Confidential Material shall be used only by individuals permitted access to it under this paragraph 5. Confidential Material, copies thereof, and the information contained therein, shall not be disclosed in any manner to any other individual, until and unless (a) outside counsel for the party asserting confidentiality waives the claim of confidentiality, or (b) the Court orders such disclosure.

6. Use of Confidential Material at Depositions: With respect to any depositions that involve a disclosure of Confidential Material of a party to this action, such party shall inform all parties either at the time of the deposition or within five (5) days after receipt of the deposition transcript that portions of the transcript are to be designated Confidential, which period may be extended by agreement of the parties. No such deposition transcript shall be disclosed to any individual other than the individuals described in Paragraph 5(a), (b), (c), (d) and (f) above and the deponent during these five (5) days, and no individual attending such a deposition shall disclose the contents of the deposition to any individual other than those described in Paragraph 5(a), (b), (c), (d) and (f) above during said five

(5) days. Upon being informed that certain portions of a deposition are to be designated as Confidential, all parties shall immediately cause each copy of the transcript in its custody or control to be appropriately marked and limit disclosure of that transcript in accordance with this Order.

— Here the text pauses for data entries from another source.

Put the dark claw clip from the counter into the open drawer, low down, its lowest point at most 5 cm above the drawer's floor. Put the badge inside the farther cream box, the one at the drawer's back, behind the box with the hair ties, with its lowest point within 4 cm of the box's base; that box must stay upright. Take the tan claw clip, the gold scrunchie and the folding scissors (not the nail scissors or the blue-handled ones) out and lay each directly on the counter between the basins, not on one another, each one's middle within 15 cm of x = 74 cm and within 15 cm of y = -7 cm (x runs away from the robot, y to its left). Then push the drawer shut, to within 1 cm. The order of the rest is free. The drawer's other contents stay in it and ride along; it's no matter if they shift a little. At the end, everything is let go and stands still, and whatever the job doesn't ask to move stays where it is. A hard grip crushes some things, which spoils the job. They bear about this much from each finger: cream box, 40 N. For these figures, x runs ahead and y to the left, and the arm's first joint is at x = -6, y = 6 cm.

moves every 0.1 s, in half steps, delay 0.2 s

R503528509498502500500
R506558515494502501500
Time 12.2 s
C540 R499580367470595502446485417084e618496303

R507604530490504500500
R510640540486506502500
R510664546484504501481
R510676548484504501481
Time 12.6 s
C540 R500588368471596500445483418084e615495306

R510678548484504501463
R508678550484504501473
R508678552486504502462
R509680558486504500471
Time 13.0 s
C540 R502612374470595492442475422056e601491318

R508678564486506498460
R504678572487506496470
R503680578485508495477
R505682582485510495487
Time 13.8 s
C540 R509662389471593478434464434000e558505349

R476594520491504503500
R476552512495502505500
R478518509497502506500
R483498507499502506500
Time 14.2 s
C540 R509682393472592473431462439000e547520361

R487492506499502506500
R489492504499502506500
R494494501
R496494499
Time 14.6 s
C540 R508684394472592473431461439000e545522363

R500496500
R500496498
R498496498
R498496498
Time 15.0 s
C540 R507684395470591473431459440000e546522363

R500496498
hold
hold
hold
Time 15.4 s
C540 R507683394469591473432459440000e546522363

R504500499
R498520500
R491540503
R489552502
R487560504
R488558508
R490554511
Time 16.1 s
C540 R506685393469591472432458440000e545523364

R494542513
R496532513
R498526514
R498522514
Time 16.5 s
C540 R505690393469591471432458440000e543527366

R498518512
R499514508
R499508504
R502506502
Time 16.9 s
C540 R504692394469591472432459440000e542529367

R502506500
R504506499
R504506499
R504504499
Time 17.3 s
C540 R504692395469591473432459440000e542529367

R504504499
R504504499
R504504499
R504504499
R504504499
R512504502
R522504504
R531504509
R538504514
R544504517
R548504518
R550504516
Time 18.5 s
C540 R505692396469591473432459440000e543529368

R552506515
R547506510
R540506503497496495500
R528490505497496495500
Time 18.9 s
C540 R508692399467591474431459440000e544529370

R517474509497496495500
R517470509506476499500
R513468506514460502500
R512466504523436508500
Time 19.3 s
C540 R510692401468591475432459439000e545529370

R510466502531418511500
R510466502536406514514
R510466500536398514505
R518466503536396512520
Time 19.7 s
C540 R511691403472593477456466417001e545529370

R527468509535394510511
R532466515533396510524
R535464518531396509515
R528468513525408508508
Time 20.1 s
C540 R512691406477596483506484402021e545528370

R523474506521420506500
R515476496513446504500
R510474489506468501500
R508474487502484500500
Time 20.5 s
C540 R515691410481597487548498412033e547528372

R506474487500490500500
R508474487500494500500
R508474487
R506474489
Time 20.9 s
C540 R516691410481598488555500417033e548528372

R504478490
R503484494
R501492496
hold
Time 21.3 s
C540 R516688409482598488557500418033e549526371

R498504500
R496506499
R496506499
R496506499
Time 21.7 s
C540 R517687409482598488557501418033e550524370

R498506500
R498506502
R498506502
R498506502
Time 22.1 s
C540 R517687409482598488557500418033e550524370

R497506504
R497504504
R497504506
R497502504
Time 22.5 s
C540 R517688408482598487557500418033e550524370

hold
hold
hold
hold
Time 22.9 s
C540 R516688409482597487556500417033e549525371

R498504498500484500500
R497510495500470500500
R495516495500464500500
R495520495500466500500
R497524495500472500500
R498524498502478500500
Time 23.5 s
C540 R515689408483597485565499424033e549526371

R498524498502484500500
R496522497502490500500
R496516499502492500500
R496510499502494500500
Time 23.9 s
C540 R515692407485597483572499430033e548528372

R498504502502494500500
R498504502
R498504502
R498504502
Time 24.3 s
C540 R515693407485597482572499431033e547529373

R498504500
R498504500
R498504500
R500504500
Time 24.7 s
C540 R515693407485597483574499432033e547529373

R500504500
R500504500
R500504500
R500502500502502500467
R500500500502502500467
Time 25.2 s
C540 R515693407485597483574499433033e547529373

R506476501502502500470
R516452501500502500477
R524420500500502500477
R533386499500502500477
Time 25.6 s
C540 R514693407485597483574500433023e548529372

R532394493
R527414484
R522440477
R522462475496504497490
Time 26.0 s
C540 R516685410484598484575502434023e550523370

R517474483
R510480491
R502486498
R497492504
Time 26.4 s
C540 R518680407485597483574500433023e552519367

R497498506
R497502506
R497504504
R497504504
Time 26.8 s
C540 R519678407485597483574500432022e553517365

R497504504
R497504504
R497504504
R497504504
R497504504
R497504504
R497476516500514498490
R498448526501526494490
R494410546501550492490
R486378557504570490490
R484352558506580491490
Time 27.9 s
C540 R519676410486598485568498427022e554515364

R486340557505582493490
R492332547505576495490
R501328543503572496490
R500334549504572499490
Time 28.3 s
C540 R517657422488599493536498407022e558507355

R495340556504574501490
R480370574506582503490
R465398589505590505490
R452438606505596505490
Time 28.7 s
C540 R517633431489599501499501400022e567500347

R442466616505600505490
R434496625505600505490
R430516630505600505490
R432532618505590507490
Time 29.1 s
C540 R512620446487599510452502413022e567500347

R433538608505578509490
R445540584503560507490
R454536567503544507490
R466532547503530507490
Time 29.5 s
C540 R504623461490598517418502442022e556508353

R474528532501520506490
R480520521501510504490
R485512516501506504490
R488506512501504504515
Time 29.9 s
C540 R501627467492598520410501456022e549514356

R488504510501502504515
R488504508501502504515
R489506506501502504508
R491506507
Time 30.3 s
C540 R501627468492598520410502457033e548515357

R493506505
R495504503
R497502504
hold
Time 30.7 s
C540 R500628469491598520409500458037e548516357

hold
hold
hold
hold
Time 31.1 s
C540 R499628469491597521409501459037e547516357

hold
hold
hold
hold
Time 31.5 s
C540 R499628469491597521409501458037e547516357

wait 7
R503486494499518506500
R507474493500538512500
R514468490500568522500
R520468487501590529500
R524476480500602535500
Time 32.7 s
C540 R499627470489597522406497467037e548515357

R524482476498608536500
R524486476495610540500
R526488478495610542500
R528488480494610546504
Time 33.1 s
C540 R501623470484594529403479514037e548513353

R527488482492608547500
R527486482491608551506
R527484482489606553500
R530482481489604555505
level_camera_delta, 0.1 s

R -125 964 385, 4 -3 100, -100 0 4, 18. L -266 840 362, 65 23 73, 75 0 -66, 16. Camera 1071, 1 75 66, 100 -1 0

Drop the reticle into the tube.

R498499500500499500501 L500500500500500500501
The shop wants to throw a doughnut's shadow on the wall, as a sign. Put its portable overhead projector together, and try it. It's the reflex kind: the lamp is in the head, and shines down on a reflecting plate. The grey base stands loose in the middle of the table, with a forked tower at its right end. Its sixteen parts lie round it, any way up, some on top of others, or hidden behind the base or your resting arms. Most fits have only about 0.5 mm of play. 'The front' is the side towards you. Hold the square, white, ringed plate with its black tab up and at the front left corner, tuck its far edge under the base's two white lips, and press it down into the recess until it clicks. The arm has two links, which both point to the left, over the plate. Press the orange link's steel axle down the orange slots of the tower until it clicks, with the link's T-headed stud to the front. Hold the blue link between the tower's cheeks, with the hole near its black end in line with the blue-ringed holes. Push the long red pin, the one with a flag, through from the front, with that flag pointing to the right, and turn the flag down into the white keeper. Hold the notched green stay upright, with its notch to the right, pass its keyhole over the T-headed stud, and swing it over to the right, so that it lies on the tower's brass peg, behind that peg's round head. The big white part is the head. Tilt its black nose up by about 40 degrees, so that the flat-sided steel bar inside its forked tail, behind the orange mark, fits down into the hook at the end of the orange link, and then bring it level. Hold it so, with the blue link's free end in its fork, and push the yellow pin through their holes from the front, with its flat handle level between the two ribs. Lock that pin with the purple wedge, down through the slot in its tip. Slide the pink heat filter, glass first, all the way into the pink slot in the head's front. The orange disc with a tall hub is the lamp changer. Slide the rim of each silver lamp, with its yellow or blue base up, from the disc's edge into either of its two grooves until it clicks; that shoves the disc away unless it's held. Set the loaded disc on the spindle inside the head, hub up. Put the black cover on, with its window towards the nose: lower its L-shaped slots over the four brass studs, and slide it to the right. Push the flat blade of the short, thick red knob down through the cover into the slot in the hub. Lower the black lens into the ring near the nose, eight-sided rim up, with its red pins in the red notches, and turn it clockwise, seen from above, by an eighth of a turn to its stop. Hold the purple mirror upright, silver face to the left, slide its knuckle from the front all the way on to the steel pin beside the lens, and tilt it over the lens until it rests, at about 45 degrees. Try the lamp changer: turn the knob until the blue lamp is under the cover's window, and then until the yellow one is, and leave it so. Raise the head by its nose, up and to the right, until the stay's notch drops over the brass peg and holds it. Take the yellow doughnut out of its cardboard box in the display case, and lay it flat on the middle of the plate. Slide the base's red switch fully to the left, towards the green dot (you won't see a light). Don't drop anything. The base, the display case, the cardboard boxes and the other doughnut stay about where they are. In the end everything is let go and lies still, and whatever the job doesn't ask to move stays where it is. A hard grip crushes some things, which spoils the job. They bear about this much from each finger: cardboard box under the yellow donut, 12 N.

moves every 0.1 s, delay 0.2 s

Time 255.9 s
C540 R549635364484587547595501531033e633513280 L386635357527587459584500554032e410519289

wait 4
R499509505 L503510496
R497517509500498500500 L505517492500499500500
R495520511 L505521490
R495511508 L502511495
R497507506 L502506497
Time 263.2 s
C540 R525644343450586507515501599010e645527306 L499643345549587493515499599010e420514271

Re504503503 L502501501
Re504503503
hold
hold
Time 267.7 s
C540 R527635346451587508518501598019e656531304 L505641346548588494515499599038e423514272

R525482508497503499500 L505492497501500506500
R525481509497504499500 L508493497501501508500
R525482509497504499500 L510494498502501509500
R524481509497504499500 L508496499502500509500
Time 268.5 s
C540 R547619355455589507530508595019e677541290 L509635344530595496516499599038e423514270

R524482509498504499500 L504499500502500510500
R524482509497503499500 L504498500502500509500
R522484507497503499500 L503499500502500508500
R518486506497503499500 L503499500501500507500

7. Attorneys' Eyes Only Material: Any party to this litigation and any third-party shall have the right to designate as "Attorneys' Eyes Only" and subject to this Order any information, document, or thing, or portion of any document or thing that contains highly sensitive business or personal information, the disclosure of which is highly likely to cause significant harm to an individual or to the business or competitive position of the designating party. Any party to this litigation or any third party who is covered by this Order, who produces or discloses any Attorneys' Eyes Only material, including without limitation any information, document, thing, interrogatory answer, admission, pleading, or testimony, shall mark the same with the foregoing or similar legend: "ATTORNEYS' EYES ONLY" or "ATTORNEYS' EYES ONLY -SUBJECT TO DISCOVERY PROTECTIVE ORDER" (hereinafter "Attorneys' Eyes Only Material"".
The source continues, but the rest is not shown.